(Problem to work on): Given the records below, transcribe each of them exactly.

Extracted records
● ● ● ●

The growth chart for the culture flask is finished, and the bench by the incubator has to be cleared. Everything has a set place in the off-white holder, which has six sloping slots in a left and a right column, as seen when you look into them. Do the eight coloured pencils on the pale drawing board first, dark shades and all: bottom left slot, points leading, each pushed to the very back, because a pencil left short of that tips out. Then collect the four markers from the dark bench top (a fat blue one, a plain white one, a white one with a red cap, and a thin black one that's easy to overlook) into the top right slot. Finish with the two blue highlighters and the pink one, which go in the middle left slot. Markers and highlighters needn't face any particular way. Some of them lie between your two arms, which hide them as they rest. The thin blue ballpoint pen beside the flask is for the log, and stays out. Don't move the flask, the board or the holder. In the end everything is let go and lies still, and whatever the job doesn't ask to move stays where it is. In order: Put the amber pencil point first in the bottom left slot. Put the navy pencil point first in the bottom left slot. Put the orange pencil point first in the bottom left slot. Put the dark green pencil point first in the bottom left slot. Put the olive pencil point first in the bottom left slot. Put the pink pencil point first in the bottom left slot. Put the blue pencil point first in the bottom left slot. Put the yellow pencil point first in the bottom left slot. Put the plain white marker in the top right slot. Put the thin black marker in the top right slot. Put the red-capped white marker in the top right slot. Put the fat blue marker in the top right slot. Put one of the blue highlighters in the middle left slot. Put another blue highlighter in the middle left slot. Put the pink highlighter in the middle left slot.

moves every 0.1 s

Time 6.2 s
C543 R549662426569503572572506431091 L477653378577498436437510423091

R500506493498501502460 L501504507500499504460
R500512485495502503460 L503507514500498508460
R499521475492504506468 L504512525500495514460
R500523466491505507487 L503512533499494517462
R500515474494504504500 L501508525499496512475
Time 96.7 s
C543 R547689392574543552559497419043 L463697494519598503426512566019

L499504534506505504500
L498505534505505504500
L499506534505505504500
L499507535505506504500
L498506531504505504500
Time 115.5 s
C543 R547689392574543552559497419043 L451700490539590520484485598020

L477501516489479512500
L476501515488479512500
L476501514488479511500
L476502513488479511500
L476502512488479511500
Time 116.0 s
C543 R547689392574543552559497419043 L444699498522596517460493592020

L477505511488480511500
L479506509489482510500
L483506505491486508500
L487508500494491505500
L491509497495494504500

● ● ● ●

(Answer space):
The growth chart for the culture flask is finished, and the bench by the incubator has to be cleared. Everything has a set place in the off-white holder, which has six sloping slots in a left and a right column, as seen when you look into them. Do the eight coloured pencils on the pale drawing board first, dark shades and all: bottom left slot, points leading, each pushed to the very back, because a pencil left short of that tips out. Then collect the four markers from the dark bench top (a fat blue one, a plain white one, a white one with a red cap, and a thin black one that's easy to overlook) into the top right slot. Finish with the two blue highlighters and the pink one, which go in the middle left slot. Markers and highlighters needn't face any particular way. Some of them lie between your two arms, which hide them as they rest. The thin blue ballpoint pen beside the flask is for the log, and stays out. Don't move the flask, the board or the holder. In the end everything is let go and lies still, and whatever the job doesn't ask to move stays where it is. In order: Put the amber pencil point first in the bottom left slot. Put the navy pencil point first in the bottom left slot. Put the orange pencil point first in the bottom left slot. Put the dark green pencil point first in the bottom left slot. Put the olive pencil point first in the bottom left slot. Put the pink pencil point first in the bottom left slot. Put the blue pencil point first in the bottom left slot. Put the yellow pencil point first in the bottom left slot. Put the plain white marker in the top right slot. Put the thin black marker in the top right slot. Put the red-capped white marker in the top right slot. Put the fat blue marker in the top right slot. Put one of the blue highlighters in the middle left slot. Put another blue highlighter in the middle left slot. Put the pink highlighter in the middle left slot.

moves every 0.1 s

Time 6.2 s
C543 R549662426569503572572506431091 L477653378577498436437510423091

R500506493498501502460 L501504507500499504460
R500512485495502503460 L503507514500498508460
R499521475492504506468 L504512525500495514460
R500523466491505507487 L503512533499494517462
R500515474494504504500 L501508525499496512475
Time 96.7 s
C543 R547689392574543552559497419043 L463697494519598503426512566019

L499504534506505504500
L498505534505505504500
L499506534505505504500
L499507535505506504500
L498506531504505504500
Time 115.5 s
C543 R547689392574543552559497419043 L451700490539590520484485598020

L477501516489479512500
L476501515488479512500
L476501514488479511500
L476502513488479511500
L476502512488479511500
Time 116.0 s
C543 R547689392574543552559497419043 L444699498522596517460493592020

L477505511488480511500
L479506509489482510500
L483506505491486508500
L487508500494491505500
L491509497495494504500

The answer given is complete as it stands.